The introduction of the Energy Act 2023 will significantly change the design and implantation of heat networks. While heat networks currently meet roughly 2% of UK heat demand, the government aims to increase this to around 20% by 2050. Energy simulation will be crucial in understanding how to achieve these targets.
Heat networks, also known as district heating or communal heating systems, operate by supplying heat from a central source, such as a combined heat and power plant, biomass boiler, or geothermal well, to multiple buildings through a network of insulated pipes. This centralised approach to heating offers several advantages over individual heating systems. These include improved energy efficiency, reduced carbon emissions, streamlined maintenance and lower operating costs.
In the UK, heat networks have gained traction as a viable solution to decarbonise heating in urban areas and reduce reliance on fossil fuels. According to government data, there are over 14,000 existing communal or district heat networks in the UK. These currently provide heating to millions of public buildings, homes and businesses. However, the expansion and optimisation of these networks are crucial to achieving climate goals and ensuring energy security.
The Energy Act 2023 aims to strengthen the nation's energy resilience and reduce dependence on imported fossil fuels. One key aspect of the legislation is its provisions for heat networks.
Under the Energy Act, heat networks will be subject to new regulations aimed at improving efficiency, reliability, and resilience. These regulations are designed to protect consumer interests, whilst promoting competition between commercial heat network operators and suppliers.
Ofgem has been appointed as the regulator for heat networks, with the power to grant authorisation for operators or suppliers to work within this market. These regulatory powers also allow Ofgem to investigate disproportionate pricing for customers, issue or revoke licenses, and enforce fines and penalties for non-compliant or unauthorised networks, to ensure standards are met and consumers are protected.
The Energy Act will introduce mandatory minimum technical standards and decarbonisation requirements to enhance heat network operation, system design, and maintenance. Alongside these standards, heat network zones will also be implemented, aiming to expand networks across areas with higher building density, greater heat demand or higher availability of central heat sources.
Once a zone has been established, certain building types will be required to connect to the network within a specified time to expand the network further. This applies to new, large public, large non-domestic, and domestic buildings.
However, the heat network market requires large scale investment to sustain its expansion. The UK government have pledged to invest £338 million by 2025, into the Heat Network Transformation Programme. As part of this programme, funding has been provided to public, private or third sector heat network projects across England and Wales through the Heat Network Efficiency Scheme (HNES).
The Heat Network Technical Assurance Scheme (HNTAS) is a forthcoming initiative, designed by the Department for Energy Security and Net Zero (DESNZ) to enhance the reliability and regulation of heat networks.
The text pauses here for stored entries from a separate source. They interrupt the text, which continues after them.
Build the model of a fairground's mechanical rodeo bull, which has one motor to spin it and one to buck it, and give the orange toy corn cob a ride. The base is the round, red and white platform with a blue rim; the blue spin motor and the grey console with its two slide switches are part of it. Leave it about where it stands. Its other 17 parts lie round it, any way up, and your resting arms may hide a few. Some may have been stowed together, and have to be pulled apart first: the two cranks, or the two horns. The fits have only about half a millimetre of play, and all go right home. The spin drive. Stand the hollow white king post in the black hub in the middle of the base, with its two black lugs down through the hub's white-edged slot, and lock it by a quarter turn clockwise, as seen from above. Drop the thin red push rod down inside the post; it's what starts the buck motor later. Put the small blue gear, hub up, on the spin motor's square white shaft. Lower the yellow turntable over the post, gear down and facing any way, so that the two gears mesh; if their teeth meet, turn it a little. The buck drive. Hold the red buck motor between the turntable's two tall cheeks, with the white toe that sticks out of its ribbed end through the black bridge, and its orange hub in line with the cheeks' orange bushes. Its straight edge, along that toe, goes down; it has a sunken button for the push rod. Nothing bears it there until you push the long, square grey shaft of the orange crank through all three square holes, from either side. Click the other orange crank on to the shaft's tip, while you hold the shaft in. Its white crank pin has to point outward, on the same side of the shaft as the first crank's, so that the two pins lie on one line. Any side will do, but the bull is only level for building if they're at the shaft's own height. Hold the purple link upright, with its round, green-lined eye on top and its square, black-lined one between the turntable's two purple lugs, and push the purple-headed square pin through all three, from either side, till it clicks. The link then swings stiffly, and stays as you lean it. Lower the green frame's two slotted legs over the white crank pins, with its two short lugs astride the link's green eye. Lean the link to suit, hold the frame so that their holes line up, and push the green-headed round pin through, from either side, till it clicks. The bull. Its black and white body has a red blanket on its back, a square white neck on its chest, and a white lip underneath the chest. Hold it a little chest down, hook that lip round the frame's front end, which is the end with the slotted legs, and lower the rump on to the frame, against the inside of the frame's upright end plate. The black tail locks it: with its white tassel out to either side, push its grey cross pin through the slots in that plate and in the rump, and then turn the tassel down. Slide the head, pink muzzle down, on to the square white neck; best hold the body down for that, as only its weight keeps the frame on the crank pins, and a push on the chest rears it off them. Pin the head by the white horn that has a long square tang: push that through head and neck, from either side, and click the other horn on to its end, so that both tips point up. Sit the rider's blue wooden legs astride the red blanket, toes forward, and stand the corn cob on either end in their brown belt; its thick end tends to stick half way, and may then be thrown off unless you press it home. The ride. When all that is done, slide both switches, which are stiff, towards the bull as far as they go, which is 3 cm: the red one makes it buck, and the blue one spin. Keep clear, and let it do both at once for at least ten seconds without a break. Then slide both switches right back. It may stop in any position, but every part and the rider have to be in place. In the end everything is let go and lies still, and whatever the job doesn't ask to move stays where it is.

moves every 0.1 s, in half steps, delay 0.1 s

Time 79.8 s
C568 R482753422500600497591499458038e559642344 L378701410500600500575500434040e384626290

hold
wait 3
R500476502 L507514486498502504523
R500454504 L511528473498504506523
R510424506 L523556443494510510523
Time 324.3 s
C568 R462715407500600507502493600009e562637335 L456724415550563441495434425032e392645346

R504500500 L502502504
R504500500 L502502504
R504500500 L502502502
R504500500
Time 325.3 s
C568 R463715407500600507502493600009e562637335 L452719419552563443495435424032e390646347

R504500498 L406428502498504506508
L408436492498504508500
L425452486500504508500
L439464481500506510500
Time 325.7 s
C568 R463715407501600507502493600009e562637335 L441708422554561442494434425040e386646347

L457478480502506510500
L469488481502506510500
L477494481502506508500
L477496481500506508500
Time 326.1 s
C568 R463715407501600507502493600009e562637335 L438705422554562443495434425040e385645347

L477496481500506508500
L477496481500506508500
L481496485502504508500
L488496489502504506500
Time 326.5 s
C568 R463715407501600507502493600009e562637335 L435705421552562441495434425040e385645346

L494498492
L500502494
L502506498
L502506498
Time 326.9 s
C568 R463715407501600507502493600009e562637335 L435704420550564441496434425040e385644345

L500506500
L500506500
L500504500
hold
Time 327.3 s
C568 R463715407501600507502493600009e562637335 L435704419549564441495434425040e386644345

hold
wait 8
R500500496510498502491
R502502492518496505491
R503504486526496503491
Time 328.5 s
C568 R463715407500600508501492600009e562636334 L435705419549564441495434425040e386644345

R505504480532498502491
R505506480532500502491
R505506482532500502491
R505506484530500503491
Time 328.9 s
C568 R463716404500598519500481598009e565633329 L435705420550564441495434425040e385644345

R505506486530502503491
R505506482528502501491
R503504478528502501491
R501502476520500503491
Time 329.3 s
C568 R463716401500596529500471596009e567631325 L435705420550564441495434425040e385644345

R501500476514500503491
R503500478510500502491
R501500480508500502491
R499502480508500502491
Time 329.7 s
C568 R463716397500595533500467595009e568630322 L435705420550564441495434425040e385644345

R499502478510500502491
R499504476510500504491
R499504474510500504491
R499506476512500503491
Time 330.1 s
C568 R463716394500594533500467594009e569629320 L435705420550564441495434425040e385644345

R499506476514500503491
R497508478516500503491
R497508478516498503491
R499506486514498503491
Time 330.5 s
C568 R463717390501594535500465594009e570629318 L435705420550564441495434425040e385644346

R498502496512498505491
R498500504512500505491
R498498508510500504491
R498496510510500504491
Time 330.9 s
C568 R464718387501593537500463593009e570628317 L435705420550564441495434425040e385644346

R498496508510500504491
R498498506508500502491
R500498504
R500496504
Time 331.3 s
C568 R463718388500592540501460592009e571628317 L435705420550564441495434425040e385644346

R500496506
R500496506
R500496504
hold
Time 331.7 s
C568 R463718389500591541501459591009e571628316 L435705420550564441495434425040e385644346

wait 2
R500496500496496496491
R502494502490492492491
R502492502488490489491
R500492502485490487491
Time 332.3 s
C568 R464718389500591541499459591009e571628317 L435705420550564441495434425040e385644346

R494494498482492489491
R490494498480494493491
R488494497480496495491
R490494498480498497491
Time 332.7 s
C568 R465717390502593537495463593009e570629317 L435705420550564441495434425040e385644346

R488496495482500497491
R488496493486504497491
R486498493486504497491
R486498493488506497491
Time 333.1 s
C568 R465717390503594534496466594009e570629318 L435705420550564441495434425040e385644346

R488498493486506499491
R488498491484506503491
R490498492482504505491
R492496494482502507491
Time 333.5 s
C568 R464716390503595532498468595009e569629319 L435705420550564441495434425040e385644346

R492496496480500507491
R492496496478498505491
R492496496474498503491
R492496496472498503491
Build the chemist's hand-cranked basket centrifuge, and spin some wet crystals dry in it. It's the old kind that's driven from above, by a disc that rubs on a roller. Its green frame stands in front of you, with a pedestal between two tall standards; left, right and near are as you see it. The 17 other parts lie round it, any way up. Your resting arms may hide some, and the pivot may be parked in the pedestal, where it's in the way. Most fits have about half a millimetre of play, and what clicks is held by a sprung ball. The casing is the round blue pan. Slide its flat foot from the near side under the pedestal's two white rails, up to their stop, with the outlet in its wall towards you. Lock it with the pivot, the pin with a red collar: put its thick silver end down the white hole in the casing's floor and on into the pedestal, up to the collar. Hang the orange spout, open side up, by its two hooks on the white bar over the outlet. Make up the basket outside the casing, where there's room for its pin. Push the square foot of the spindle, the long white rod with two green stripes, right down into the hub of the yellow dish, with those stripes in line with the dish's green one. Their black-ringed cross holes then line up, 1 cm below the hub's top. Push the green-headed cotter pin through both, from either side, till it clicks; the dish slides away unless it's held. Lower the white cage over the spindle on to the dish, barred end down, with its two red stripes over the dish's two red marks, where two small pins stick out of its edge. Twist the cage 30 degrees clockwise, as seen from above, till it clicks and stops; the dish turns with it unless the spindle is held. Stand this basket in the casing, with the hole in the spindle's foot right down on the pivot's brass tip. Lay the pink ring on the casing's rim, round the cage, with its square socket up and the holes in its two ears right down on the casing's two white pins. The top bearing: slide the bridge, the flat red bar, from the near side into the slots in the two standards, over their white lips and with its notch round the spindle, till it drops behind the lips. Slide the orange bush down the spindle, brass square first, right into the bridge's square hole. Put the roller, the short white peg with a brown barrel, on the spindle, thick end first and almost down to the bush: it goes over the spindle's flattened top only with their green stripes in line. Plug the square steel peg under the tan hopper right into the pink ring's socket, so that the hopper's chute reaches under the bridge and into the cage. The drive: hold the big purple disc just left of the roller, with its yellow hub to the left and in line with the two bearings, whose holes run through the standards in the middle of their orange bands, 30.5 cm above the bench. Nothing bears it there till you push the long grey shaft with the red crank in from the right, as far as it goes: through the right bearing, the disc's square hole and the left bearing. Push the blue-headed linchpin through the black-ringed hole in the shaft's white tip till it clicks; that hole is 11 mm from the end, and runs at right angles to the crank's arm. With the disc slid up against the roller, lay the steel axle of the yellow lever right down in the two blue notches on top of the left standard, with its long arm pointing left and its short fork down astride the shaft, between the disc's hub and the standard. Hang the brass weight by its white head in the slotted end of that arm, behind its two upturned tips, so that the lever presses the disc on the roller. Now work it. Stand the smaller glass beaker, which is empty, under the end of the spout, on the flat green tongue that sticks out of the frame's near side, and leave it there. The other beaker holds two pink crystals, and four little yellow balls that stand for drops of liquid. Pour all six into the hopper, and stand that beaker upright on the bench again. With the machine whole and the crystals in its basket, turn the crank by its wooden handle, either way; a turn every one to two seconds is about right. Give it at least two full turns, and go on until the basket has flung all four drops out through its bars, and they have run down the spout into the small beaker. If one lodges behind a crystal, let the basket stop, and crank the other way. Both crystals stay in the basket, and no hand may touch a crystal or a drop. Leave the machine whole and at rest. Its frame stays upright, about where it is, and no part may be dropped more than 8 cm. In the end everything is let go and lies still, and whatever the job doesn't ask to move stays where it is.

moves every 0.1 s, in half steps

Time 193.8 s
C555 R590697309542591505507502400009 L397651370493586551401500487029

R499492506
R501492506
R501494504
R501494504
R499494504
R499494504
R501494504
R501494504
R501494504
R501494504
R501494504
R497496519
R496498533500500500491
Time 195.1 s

Set to launch in 2025, HNTAS aims to establish a standardised framework for the development and operation of heat networks across the country. The scheme will provide rigorous technical guidelines and certification processes to ensure that heat networks meet high standards of performance and safety, thus fostering greater consumer confidence and investment.
In addition to setting technical standards, the HNTAS will offer support and resources for network operators and developers. This will include best practice guides, training programs, and access to funding opportunities.
By creating a robust regulatory environment and promoting innovation in heat network technologies, the scheme is expected to accelerate the deployment of efficient heat networks, contributing to the UK’s broader goals of decarbonising its energy system and achieving net-zero carbon emissions by 2050. The HNTAS represents a critical step towards modernising the country's heating infrastructure, ensuring that it is both environmentally sustainable and resilient to future energy demands.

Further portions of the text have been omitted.